Y los campos se iban volviendo más y más verdes. Las parcelas estaban cortadas en cuadrados como si hubiesen sido medidas con una regla. Un caballo retozaba por el prado y una campesina permanecía en la puerta de su casa. Así había sido siempre y así era también ahora.
—Es extraño —dijo la camarera, y las lágrimas se agolparon en sus ojos.
—¿Qué dice? —dijo el director de la banda—, esto es solo el tránsito. Pronto llegaremos a Polonia. Paisajes nuevos y personas nuevas. Hay que ampliar horizontes, ¿no cree?
—Y yo me siento tan mal, tan insignificante.
—Esto es solo un tránsito, solo un tránsito. Pronto llegaremos a la estación, al kiosco. Me gusta mucho la limonada del dueño del kiosco, es limonada casera, muy buena —y las palabras que habían estado ocultas en él durante años brotaron de repente. Quería colmarla de palabras. Pero, por alguna razón, las palabras que tenía no se unían en frases coherentes.
El rabino salió de su letargo y dijo en voz alta: «¿Qué pretenden? Durante años no han escuchado la voz de la Torá. A mí me encerraron en un asilo. No quisieron saber nada de mí. Ahora quieren ir a Polonia. No hay expiación sin petición de perdón».
La voz del rabino sorprendió a la caravana. Era una mezcla de yiddish y hebreo. La gente no entendió ni una palabra, pero el enojo se apreciaba claramente. El dueño del hotel no detuvo la silla de ruedas, la empujaba como si lo hubiera estado haciendo durante años.
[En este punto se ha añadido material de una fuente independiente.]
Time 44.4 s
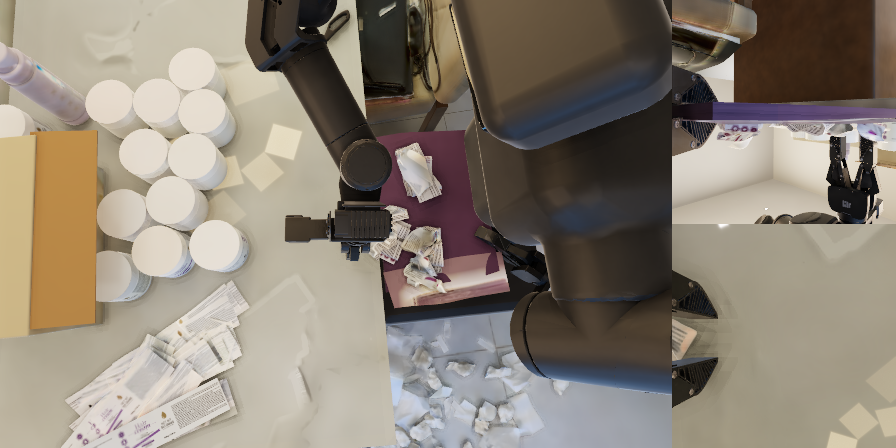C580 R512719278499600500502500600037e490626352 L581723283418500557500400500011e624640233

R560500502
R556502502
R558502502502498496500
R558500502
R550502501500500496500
Mitzi se acercó al señor Langmann, que caminaba ensimismado, y le dijo que había tenido un sueño muy real. Y el señor Langmann, que no soportaba su verborrea, giró su cabeza alargada y calva y dijo que el perro tampoco le había dejado dormir. Mitzi le contó que cuando era pequeña, a los cinco o seis años, su padre la llevó a Viena, al Prater: era un maravilloso día de otoño, pero la intención del padre, un hombre ocupado y sufridor, no era otra, tal y como quedó de manifiesto, que aturdiría y cansarla antes de llevarla al hospital para que la operasen de las anginas. Desde que llegó al hospital sintió la inminente desgracia e intentó escapar. Todo el personal fue movilizado. La operación se realizó. Todo eso lo había soñado esa noche, tal y como ocurrió.
—¡La estación!, ¡la estación! —se oyó la voz de una mujer. Los policías de la estación hicieron señas a los policías que los acompañaban.
—¡Hemos llegado!, ¡por fin hemos llegado! —gritó Mitzi.